Friday, June 16, 2017

Are you a VICTIM, or a SURVIVOR?

I figure I would start using this blog for some of the positive thoughts I've been having lately. I'm hoping that someone who need to hear this stuff may happen upon it.

Today, my thoughts have wandered to "victim mentality". This seems to be an increasing theme in this day and age. There are more and more "victims" out there...and many of them don't even have a clue what really being a "victim" is, because they are claiming wrongs that many of the rest of us just shake off as a bad day, or "really...you are going to go there just because you don't like me"!

As some of you reading this may know, I have had some bad seasons in my life. My first husband was an alcoholic and a drug user while we were married, and he tended to be verbally and physically abusive. I still remember him finding bruises on my arms from where he grabbed me too hard after he had sobered up, and him telling me with tears in his eyes how sorry he was, and that he would never put hands on me again. Of course, later that evening or the next day, he would drink again, and again there would be another yelling fit which would at times result in him grabbing me hard and slamming my back against a wall or forcing me out of his way (if I was pleading with him to not try to leave the house in that state, because he was in no condition to drive).

My second marriage had the outward appearance of being all unicorns and roses. At first, it even felt like that! However, as time went on, it became more and more clear I was married to someone with NPD (narcissistic personality disorder). He was slowly breaking me down...so slow, that I didn't even realize it until I was at the bottom. Unlike physical abuse, this kind of abuse is really subtle. He used to "touch" me, even when I said I wasn't in the mood, and would say things like, "You should be happy that I still find you attractive." Like saying it that way was supposed to make me feel lucky! "I thought we had a rule that you weren't allowed to wear underwear to bed unless it was that time?" Even in the most joking tone, this kind of statement is NOT okay!! People with NPD treat you as their property. Then, there was also the trying to make me doubt myself or make me feel like the crazy one. When we got into arguments, he would always say that I was the one to always blow things out of proportion, and then when I would be to the point of tears and blaming myself...saying things like "I always get it wrong"...well, then he would say I was trying to be the martyr! That is how they work...they make you take the blame, but then when you do, they turn it around on you some more. THIS is how they make you feel like you are the crazy one!

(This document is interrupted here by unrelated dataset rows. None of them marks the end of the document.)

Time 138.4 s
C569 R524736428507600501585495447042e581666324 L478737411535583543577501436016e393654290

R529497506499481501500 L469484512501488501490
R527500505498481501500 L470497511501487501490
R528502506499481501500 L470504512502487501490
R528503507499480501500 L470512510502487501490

Here is the thing. After my second divorce, it is like I went through an instant transformation! I guess it wasn't so instant, because in reality I had already started to fight back against my second husband. I knew he was carrying on a relationship with another woman, and part of me really didn't care! I know it sounds crazy, but she was drawing his negative attention away from me, and this allowed me to figure out who I really was, while at the same time setting myself so that I could financially survive the divorce. I am happier now than I have been at any other point in my life!!!

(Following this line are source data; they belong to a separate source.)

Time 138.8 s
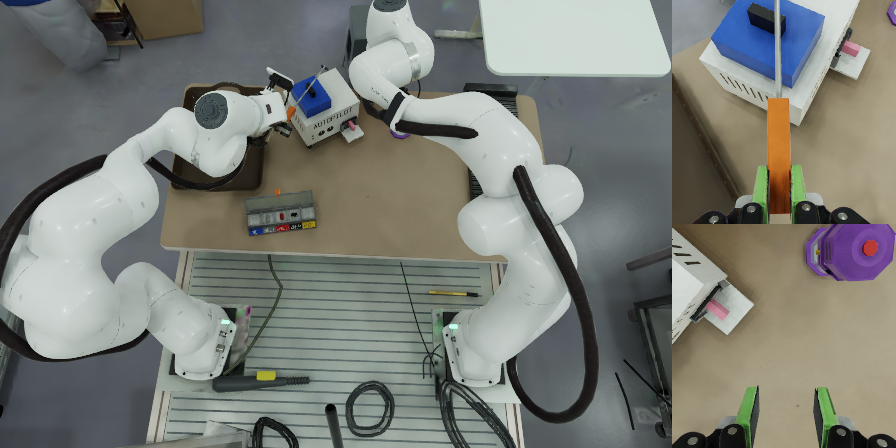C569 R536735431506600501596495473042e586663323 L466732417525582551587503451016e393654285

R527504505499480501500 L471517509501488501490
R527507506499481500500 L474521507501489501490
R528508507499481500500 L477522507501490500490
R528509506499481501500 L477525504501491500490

People ask me how I could have come out of all of that so positive. It's simple! I made the choice to be a SURVIVOR instead of a VICTIM! You see, a survivor still acknowledges that these things happened to them, but instead of letting it keep them down and wallowing in it all, they put those things in the past. They may revisit them, but mainly to help others through similar situations...to let them know, "You are not alone, and you WILL come out of this okay in the end!" See, you only become a victim if you allow yourself to. You don't have to be a victim...you can choose to be a survivor. But it is too easy to be a victim. I see it all the time..."This happened to me when I was a child, and because of that...." I don't care how bad that something was, you can still choose to come out of the situation a survivor! You don't have to define yourself by your bad circumstances, you can choose to BUILD yourself from them! Did you come out of an abusive relationship? Do you know if you come out a victim, chances are higher that you will just find yourself in another abusive relationship, like I did the first time around? However, if you come out a survivor, you learn from that bad relationship! You go back and evaluate and see the warning signs you should have picked up on the first time around, and by making yourself aware of those, you set yourself up to not let yourself fall into the same trap again.

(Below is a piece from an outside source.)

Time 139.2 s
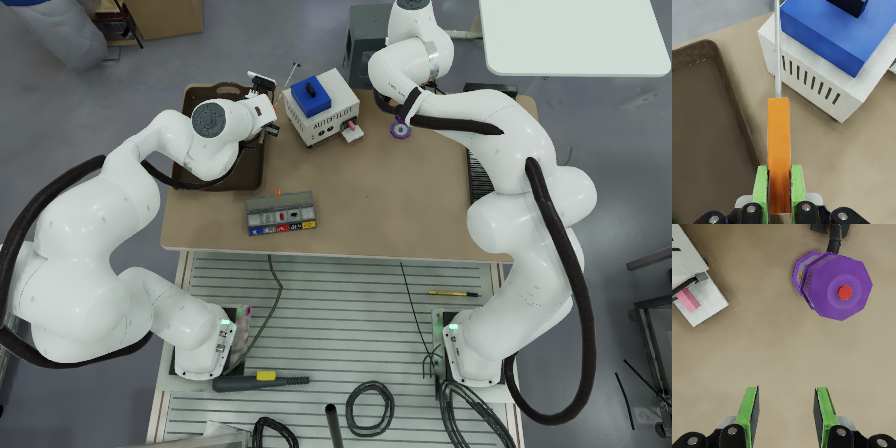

Another good example. People who have been sexually assaulted. One comes out of it one of two ways. In one case, you have the woman who holes herself up in her apartment afraid to go anywhere because she fears another attack. This thinking only eats away at her until she feels nothing but depression and uncontrolled anxiety. In another case, you have the woman who tells herself "never again" and enrolls in self-defense and martial arts classes, who builds her physical strength, who continues to live her life, but now has the skills and strength to beat the "next" guy down while she screams at him, "Not today, motherfucker!!!" The first was a victim, the second was a survivor!

So, what are you going to choose to be?!